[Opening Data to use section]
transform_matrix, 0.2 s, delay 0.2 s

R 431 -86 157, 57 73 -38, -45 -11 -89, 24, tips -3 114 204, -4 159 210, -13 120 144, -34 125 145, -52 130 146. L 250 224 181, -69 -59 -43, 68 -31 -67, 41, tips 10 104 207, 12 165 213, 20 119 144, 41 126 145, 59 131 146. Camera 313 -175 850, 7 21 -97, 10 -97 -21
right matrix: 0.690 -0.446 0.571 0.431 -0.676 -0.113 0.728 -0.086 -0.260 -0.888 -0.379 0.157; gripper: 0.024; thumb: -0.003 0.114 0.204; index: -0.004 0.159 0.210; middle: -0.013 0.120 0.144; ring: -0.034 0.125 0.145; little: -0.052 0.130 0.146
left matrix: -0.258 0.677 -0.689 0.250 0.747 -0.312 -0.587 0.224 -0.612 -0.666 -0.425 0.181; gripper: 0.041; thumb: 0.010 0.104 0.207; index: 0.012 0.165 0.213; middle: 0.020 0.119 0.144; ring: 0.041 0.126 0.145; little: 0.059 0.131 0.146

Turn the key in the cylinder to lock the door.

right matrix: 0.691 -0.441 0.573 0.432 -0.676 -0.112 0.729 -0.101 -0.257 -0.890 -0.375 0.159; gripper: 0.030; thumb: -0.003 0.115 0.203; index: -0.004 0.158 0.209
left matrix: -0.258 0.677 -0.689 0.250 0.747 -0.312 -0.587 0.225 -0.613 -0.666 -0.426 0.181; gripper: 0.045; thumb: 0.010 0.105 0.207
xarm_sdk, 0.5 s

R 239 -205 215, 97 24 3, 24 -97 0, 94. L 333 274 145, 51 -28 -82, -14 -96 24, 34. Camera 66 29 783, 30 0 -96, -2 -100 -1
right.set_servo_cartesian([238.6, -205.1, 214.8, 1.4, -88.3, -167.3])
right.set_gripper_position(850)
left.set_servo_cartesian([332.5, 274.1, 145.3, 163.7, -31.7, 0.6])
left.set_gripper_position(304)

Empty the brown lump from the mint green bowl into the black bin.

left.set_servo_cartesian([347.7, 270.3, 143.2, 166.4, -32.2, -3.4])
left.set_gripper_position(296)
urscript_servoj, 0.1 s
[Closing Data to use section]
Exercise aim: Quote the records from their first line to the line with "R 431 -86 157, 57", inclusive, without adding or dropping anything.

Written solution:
transform_matrix, 0.2 s, delay 0.2 s

R 431 -86 157, 57 73 -38, -45 -11 -89, 24, tips -3 114 204, -4 159 210, -13 120 144, -34 125 145, -52 130 146. L 250 224 181, -69 -59 -43, 68 -31 -67, 41, tips 10 104 207, 12 165 213, 20 119 144, 41 126 145, 59 131 146. Camera 313 -175 850, 7 21 -97, 10 -97 -21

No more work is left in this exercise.